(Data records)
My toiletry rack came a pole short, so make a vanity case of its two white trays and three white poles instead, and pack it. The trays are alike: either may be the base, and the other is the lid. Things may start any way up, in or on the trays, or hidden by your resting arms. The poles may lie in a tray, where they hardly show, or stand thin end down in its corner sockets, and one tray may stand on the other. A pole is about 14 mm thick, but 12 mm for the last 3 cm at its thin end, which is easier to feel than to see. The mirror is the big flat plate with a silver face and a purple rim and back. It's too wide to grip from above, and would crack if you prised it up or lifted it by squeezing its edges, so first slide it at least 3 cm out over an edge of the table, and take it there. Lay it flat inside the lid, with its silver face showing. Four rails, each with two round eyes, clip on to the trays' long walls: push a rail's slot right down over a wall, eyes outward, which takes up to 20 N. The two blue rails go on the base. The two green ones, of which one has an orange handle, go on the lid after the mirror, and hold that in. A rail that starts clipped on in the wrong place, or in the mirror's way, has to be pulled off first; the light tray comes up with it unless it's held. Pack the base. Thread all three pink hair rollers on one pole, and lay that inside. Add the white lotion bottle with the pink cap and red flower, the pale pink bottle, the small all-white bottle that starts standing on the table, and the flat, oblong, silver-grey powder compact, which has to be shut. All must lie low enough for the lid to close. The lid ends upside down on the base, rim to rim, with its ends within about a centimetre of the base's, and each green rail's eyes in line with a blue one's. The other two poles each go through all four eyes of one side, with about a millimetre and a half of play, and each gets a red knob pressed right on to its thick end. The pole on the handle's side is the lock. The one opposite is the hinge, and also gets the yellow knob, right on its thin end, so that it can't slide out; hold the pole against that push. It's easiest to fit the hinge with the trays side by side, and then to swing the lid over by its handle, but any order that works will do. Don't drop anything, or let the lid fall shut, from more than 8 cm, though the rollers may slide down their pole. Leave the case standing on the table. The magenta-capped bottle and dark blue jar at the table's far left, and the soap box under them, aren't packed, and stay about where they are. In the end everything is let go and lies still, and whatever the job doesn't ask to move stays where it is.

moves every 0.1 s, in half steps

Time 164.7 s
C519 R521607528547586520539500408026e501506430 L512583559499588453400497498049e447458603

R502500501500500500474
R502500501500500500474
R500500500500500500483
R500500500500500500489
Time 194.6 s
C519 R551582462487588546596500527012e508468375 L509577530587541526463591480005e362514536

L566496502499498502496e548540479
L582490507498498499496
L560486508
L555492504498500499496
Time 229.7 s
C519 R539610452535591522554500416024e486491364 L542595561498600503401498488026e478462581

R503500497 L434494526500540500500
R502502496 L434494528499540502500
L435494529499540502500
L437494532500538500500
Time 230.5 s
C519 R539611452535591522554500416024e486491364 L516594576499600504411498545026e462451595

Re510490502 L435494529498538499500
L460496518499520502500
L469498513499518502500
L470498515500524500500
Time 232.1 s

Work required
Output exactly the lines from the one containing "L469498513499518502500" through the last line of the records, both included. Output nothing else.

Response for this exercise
L469498513499518502500
L470498515500524500500
Time 232.1 s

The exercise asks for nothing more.